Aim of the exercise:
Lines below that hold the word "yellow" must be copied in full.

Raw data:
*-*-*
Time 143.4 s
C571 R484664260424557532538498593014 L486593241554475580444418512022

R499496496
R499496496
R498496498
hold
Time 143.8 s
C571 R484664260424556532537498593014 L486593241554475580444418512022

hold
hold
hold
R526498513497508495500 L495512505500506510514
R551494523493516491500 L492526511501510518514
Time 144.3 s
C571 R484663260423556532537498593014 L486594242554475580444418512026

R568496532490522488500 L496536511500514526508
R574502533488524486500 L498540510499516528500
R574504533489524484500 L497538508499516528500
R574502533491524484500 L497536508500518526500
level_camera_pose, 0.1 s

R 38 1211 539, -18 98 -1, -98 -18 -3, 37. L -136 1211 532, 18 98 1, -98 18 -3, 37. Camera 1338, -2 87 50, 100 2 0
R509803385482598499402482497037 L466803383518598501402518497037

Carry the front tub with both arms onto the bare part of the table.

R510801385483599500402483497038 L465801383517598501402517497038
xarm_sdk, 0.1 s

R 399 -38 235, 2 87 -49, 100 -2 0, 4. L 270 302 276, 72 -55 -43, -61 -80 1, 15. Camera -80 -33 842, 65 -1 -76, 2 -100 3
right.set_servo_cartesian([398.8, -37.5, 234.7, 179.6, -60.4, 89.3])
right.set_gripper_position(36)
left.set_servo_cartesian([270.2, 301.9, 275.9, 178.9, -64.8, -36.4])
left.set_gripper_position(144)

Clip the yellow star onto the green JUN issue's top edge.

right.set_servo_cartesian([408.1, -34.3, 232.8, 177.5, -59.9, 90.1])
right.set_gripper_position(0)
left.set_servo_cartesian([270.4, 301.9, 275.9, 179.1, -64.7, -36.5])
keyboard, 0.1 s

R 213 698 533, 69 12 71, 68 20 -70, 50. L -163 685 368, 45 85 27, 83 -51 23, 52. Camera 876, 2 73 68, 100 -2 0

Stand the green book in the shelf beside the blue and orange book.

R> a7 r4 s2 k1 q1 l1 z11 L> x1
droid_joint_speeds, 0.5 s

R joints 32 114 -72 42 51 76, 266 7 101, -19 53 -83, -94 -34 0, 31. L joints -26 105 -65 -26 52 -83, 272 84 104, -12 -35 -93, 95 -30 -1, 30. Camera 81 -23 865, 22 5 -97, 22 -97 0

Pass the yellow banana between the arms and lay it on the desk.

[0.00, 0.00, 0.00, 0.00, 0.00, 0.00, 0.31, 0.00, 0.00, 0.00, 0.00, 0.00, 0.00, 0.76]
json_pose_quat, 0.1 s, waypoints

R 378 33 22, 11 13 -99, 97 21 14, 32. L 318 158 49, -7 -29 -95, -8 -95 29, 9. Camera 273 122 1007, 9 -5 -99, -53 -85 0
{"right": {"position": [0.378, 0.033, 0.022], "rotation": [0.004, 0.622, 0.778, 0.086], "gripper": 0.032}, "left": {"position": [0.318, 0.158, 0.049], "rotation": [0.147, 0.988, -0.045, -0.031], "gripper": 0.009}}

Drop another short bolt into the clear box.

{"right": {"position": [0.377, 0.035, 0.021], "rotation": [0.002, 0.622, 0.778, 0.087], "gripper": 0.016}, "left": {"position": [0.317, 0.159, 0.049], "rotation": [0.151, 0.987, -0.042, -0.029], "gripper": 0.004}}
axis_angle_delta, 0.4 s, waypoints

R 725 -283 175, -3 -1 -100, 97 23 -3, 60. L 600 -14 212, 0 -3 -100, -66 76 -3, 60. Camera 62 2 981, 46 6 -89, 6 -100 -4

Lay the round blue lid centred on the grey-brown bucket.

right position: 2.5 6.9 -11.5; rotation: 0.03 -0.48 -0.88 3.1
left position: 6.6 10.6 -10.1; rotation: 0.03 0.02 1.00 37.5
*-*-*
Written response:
Clip the yellow star onto the green JUN issue's top edge.
Pass the yellow banana between the arms and lay it on the desk.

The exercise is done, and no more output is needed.